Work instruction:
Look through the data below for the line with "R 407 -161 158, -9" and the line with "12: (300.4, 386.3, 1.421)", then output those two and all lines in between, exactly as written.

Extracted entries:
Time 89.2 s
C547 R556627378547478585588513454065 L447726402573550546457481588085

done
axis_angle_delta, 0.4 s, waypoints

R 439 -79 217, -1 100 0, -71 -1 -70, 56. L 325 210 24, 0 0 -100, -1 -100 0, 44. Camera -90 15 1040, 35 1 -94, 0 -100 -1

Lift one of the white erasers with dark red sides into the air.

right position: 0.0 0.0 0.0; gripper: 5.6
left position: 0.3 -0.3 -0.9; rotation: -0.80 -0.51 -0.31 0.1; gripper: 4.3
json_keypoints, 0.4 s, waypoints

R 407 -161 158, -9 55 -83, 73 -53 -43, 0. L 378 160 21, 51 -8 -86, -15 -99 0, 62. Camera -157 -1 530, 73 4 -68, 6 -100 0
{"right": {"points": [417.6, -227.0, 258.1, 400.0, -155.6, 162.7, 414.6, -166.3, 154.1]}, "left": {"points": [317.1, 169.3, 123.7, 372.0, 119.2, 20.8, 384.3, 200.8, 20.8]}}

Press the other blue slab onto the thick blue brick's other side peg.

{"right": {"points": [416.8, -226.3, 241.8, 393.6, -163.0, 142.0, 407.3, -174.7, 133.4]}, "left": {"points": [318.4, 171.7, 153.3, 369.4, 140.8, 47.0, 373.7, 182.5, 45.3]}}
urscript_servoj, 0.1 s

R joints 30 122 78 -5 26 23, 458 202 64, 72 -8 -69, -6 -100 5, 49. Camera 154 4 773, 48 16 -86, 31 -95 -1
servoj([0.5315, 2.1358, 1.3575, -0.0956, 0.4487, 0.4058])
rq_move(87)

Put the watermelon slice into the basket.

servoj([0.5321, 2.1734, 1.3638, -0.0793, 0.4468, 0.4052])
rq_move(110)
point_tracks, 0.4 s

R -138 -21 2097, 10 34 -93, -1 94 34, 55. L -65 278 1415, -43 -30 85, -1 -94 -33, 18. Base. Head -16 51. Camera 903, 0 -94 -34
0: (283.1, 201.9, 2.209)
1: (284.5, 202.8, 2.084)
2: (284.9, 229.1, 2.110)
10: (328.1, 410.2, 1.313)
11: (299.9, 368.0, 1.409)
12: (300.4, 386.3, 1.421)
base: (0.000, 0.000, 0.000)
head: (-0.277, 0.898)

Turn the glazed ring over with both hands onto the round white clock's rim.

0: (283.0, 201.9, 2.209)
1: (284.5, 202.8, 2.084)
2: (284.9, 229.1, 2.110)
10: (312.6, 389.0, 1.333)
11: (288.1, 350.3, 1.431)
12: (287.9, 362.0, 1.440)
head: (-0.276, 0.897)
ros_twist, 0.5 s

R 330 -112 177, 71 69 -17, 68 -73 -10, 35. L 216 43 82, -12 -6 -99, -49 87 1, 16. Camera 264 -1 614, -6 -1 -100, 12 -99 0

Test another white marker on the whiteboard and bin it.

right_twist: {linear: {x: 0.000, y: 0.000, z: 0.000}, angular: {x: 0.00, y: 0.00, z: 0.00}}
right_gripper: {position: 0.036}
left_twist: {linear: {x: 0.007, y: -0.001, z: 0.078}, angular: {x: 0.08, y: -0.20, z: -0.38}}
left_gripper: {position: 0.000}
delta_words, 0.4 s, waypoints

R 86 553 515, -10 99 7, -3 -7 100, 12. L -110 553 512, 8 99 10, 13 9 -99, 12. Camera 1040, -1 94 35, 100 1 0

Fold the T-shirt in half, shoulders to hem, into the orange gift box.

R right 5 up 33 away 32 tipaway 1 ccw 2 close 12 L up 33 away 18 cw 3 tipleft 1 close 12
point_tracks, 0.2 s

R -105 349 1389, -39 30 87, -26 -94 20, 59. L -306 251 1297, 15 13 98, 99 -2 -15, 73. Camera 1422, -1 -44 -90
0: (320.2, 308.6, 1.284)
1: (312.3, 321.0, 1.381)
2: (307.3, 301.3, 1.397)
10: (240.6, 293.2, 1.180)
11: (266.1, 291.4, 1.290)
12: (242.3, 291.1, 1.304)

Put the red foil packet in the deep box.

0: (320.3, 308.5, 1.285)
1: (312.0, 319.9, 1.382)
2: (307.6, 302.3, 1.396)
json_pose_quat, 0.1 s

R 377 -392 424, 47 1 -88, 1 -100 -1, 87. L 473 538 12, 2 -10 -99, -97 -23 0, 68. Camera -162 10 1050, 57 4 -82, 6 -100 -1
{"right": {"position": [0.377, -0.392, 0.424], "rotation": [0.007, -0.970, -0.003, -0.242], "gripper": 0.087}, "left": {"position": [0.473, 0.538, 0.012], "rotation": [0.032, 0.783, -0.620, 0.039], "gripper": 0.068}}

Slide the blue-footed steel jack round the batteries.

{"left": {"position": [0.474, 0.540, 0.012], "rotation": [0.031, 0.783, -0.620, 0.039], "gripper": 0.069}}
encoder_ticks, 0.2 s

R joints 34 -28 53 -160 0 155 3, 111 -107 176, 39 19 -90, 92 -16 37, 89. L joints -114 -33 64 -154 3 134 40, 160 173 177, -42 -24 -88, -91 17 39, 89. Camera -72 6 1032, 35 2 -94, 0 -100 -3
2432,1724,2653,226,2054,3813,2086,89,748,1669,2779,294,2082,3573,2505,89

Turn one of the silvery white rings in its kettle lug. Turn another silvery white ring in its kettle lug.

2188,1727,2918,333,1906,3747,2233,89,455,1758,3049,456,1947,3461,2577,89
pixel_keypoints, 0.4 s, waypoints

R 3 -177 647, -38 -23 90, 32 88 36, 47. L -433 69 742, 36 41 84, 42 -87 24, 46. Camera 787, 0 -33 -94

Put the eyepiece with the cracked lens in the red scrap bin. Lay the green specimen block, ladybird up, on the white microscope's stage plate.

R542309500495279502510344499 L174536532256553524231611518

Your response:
R 407 -161 158, -9 55 -83, 73 -53 -43, 0. L 378 160 21, 51 -8 -86, -15 -99 0, 62. Camera -157 -1 530, 73 4 -68, 6 -100 0
{"right": {"points": [417.6, -227.0, 258.1, 400.0, -155.6, 162.7, 414.6, -166.3, 154.1]}, "left": {"points": [317.1, 169.3, 123.7, 372.0, 119.2, 20.8, 384.3, 200.8, 20.8]}}

Press the other blue slab onto the thick blue brick's other side peg.

{"right": {"points": [416.8, -226.3, 241.8, 393.6, -163.0, 142.0, 407.3, -174.7, 133.4]}, "left": {"points": [318.4, 171.7, 153.3, 369.4, 140.8, 47.0, 373.7, 182.5, 45.3]}}
urscript_servoj, 0.1 s

R joints 30 122 78 -5 26 23, 458 202 64, 72 -8 -69, -6 -100 5, 49. Camera 154 4 773, 48 16 -86, 31 -95 -1
servoj([0.5315, 2.1358, 1.3575, -0.0956, 0.4487, 0.4058])
rq_move(87)

Put the watermelon slice into the basket.

servoj([0.5321, 2.1734, 1.3638, -0.0793, 0.4468, 0.4052])
rq_move(110)
point_tracks, 0.4 s

R -138 -21 2097, 10 34 -93, -1 94 34, 55. L -65 278 1415, -43 -30 85, -1 -94 -33, 18. Base. Head -16 51. Camera 903, 0 -94 -34
0: (283.1, 201.9, 2.209)
1: (284.5, 202.8, 2.084)
2: (284.9, 229.1, 2.110)
10: (328.1, 410.2, 1.313)
11: (299.9, 368.0, 1.409)
12: (300.4, 386.3, 1.421)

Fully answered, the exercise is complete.